20 kV electrons can produce X-rays with a minimum wavelength of

• A. 0.248 Å
• B. 0.41 Å
• C. 0.099 nm
• D. 0.062 nm

Hint:

The shortcut formula \(\lambda (\text{nm}) \approx 1240/E(\text{eV})\) is extremely useful for problems involving photon energy and wavelength and is worth memorizing for competitive exams. Be mindful of the units (nm for 1240, Å for 12400).

Answer 1

The Correct Option is D

Step 1: Understanding the Concept:
The production of X-rays in an X-ray tube involves accelerating electrons through a high potential difference and making them strike a metal target. The minimum wavelength (or maximum frequency) of the produced X-rays corresponds to the scenario where an electron loses all its kinetic energy in a single collision, converting it into a single X-ray photon.

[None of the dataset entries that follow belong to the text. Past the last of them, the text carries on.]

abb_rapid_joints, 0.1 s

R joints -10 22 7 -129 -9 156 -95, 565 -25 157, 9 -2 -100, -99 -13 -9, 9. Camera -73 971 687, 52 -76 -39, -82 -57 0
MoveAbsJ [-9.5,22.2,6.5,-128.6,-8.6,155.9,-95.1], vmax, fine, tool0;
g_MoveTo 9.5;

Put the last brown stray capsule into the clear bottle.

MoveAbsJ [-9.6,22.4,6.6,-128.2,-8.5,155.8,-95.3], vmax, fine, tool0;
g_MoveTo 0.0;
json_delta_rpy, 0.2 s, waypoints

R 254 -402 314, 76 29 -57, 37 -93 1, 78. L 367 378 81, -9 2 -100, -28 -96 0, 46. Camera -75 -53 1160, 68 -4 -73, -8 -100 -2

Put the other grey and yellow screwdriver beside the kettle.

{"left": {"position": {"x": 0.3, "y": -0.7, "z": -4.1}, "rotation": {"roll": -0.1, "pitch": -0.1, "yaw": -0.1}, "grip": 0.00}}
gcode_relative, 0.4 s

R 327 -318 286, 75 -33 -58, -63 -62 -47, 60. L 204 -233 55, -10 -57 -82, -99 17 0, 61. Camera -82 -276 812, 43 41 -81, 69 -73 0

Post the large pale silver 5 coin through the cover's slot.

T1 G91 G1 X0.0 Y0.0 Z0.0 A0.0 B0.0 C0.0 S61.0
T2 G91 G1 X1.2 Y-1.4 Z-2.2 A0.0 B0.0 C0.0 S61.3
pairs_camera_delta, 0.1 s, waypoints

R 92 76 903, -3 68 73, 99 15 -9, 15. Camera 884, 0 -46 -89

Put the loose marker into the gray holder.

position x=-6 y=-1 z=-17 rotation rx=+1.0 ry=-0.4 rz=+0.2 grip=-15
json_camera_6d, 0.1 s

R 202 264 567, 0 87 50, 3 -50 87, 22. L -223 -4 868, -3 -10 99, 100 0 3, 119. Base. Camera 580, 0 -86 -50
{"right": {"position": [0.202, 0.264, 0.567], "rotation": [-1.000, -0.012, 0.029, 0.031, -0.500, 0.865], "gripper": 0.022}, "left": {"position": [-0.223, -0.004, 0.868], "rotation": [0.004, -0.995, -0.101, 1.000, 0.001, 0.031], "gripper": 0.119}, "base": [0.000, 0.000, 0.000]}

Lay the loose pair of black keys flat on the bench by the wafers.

This is related to the cutoff wavelength of the continuous X-ray spectrum.
Step 2: Key Formula or Approach:
The kinetic energy (\(K\)) gained by an electron accelerated through a potential difference \(V\) is \(K = eV\).
The energy (\(E\)) of a photon of wavelength \(\lambda\) is \(E = \frac{hc}{\lambda}\).
For the minimum wavelength (\(\lambda_{min}\)), the maximum possible photon energy is equal to the electron's kinetic energy:
\[ eV = \frac{hc}{\lambda_{min}} \] Rearranging for \(\lambda_{min}\):
\[ \lambda_{min} = \frac{hc}{eV} \] A very useful approximation for calculations is:
\[ \lambda_{min} \approx \frac{1240 \text{ eV}\cdot\text{nm}}{e \cdot V} = \frac{1240}{V} \text{ nm} \] where V is the potential difference in Volts.
Step 3: Detailed Explanation:
Given values:
- Accelerating potential, \(V = 20 \text{ kV} = 20 \times 10^3 \text{ V}\).
Using the shortcut formula:
\[ \lambda_{min} (\text{in nm}) = \frac{1240}{V (\text{in Volts})} \] \[ \lambda_{min} = \frac{1240}{20 \times 10^3} = \frac{124}{2 \times 10^3} = \frac{62}{1000} = 0.062 \text{ nm} \] Let's check the answer in Angstroms (Å) as well, since some options are in Å. (1 nm = 10 Å).
\[ \lambda_{min} (\text{in Å}) = \frac{12400}{V (\text{in Volts})} = \frac{12400}{20000} = \frac{124}{200} = 0.62 \text{ Å} \] Comparing our result with the options:
- (A) 0.248 Å
- (B) 0.41 Å
- (C) 0.099 nm
- (D) 0.062 nm
Our calculated value matches option (D).
Step 4: Final Answer:
The minimum wavelength of the X-rays produced is 0.062 nm. Therefore, option (D) is correct.